農林委員会 第16号
- 発言数
- 22 件
- 登壇者
- 8 名
- 会派数
- 5
- 開催日
- 1949/12/02
会議録
○小笠原委員長 これより会議を開きます。 議事に入る前に理事の補欠選任及び小委員の補欠選任を行います。

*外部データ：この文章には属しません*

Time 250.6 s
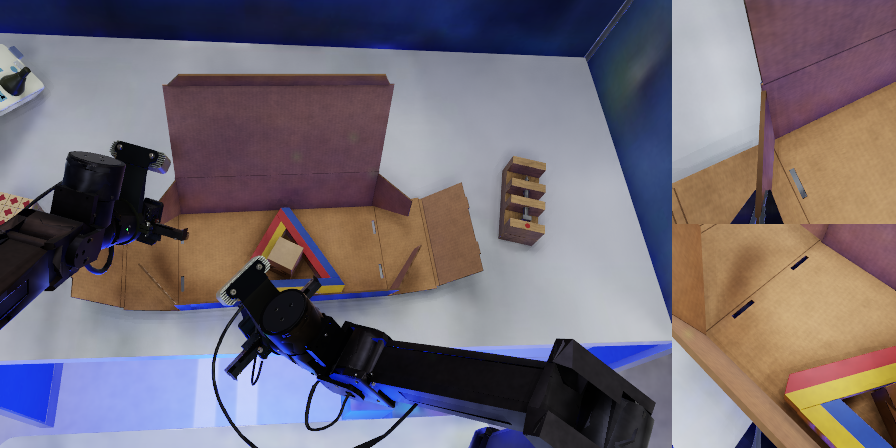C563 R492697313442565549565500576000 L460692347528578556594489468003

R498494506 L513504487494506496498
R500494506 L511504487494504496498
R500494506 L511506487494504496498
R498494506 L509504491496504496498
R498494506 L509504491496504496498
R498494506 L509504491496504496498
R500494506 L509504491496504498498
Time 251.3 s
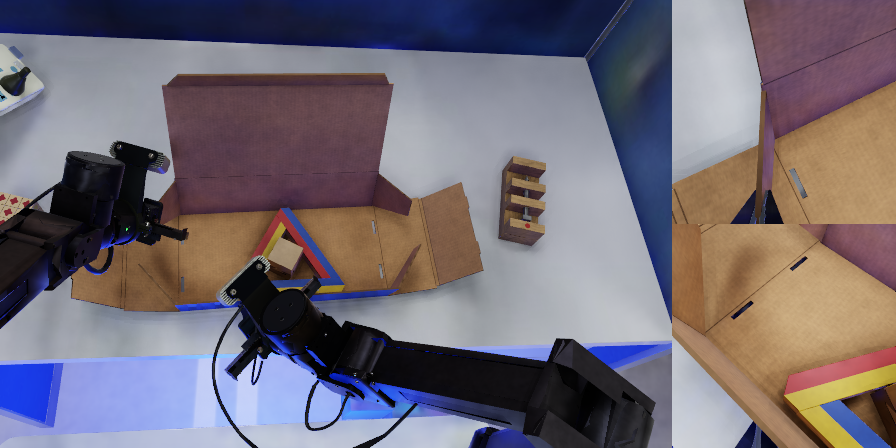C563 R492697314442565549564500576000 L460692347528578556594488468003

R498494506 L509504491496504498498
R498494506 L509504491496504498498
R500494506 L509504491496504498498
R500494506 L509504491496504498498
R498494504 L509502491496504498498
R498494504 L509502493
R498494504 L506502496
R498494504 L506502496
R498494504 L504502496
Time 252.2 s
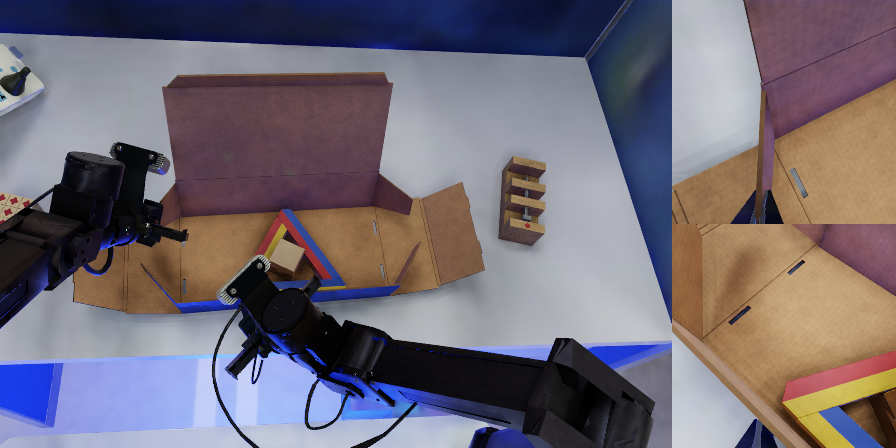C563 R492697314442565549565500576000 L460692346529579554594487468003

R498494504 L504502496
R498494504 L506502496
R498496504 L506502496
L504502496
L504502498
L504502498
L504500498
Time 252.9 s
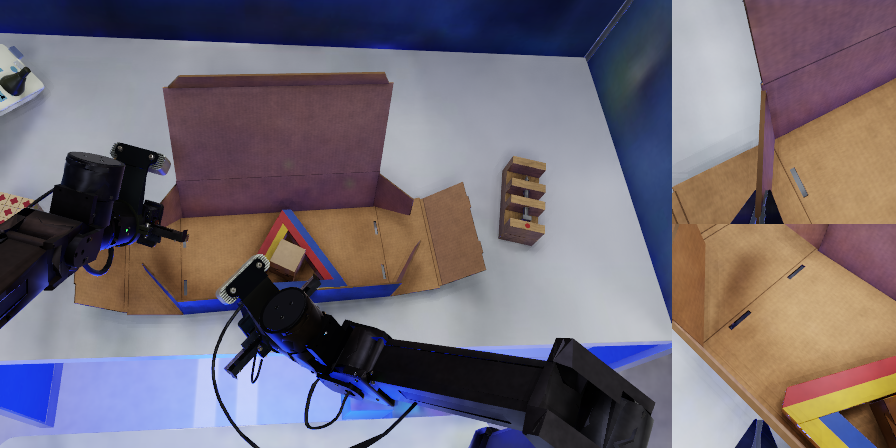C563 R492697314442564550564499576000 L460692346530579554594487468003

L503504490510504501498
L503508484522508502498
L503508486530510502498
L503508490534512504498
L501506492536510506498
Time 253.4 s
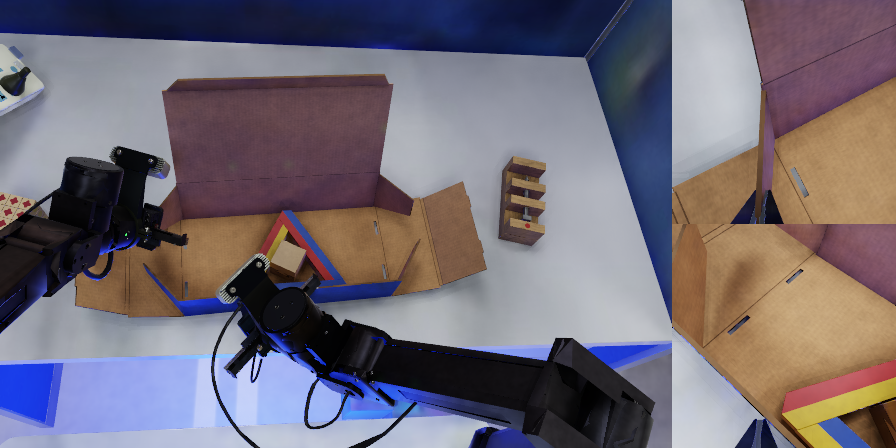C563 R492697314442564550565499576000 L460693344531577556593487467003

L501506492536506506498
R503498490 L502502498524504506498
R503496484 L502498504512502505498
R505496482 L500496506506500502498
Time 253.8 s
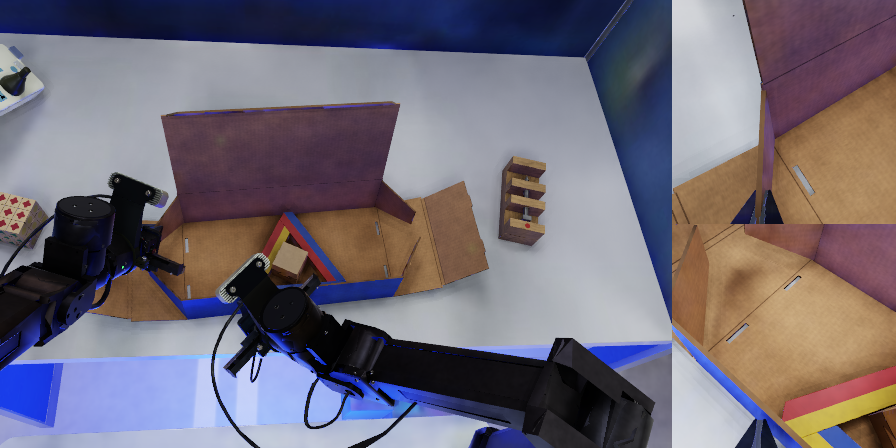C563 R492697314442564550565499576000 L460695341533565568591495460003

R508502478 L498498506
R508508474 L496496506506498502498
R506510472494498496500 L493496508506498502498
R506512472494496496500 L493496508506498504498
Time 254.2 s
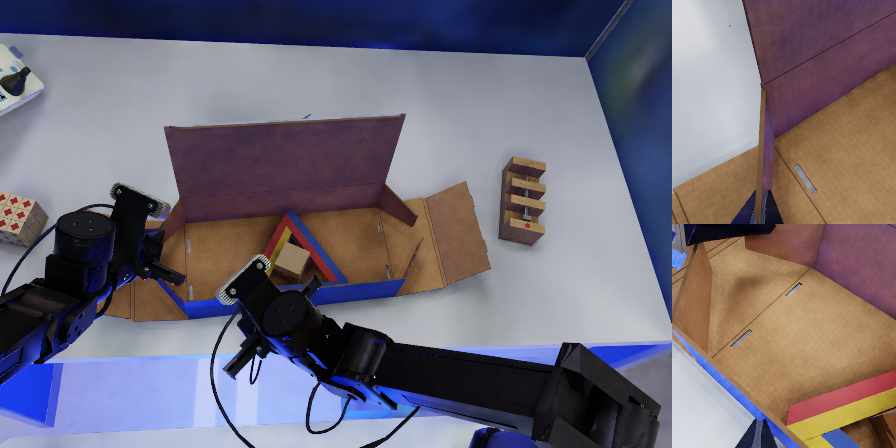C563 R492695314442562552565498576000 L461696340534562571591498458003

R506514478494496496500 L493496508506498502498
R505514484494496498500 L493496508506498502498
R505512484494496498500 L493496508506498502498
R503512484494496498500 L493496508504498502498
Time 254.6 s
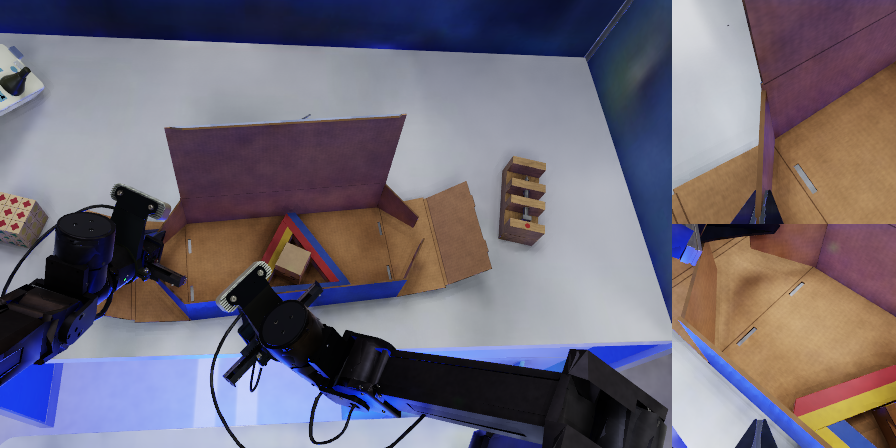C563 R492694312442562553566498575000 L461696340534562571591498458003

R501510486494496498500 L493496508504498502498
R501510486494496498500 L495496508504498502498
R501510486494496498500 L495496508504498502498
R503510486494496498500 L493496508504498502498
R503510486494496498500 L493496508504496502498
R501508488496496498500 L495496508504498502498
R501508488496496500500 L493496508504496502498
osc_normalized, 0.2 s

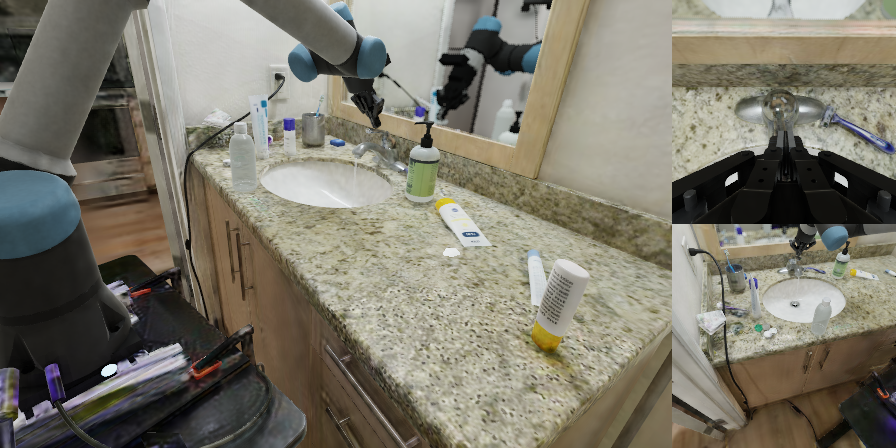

昨一日、委員保利茂君が委員を辞任せられ、その補欠として、同日議長において寺島隆太郎君が委員に指名せられました。委員を辞任せられました保利茂君は理事でありましたので、理事の補欠選任を行わねばなりません。これは先例によりまして、委員長において指名するに御異議ありませんか。 〔「異議なし」と呼ぶ者あり〕
○小笠原委員長 御異議なしと認めます。それでは寺島隆太郎君を理事に指名いたします。 次に小委員の補欠選任を行います。去る十一月二十八日、委員中垣國男君が委員を辞任せられ、同日田中伊三次君が議長において委員に指名され、また昨日田中伊三次君が委員を辞任せられ、同日中垣國男君が委員に指名されました。委員を辞任せられました中垣國男君は、肥料に関する小委員でありましたので、その補欠選任を行わねばなりません。これは先例によりまして、委員長において指名するに御異議ありませんか。 〔「異議なし」と呼ぶ者あり〕
○小笠原委員長 御異議なしと認めます。それでは中垣國男君を肥料に関する小委員に指名いたします。 それでは前会に引続き、油糧配給公団法の一部を改正する法律案、肥料配給公団令の一部を改正する法律案を一括して議題とし、討論に入ります。討論は通告願によつてこれを許します。石井繁丸君。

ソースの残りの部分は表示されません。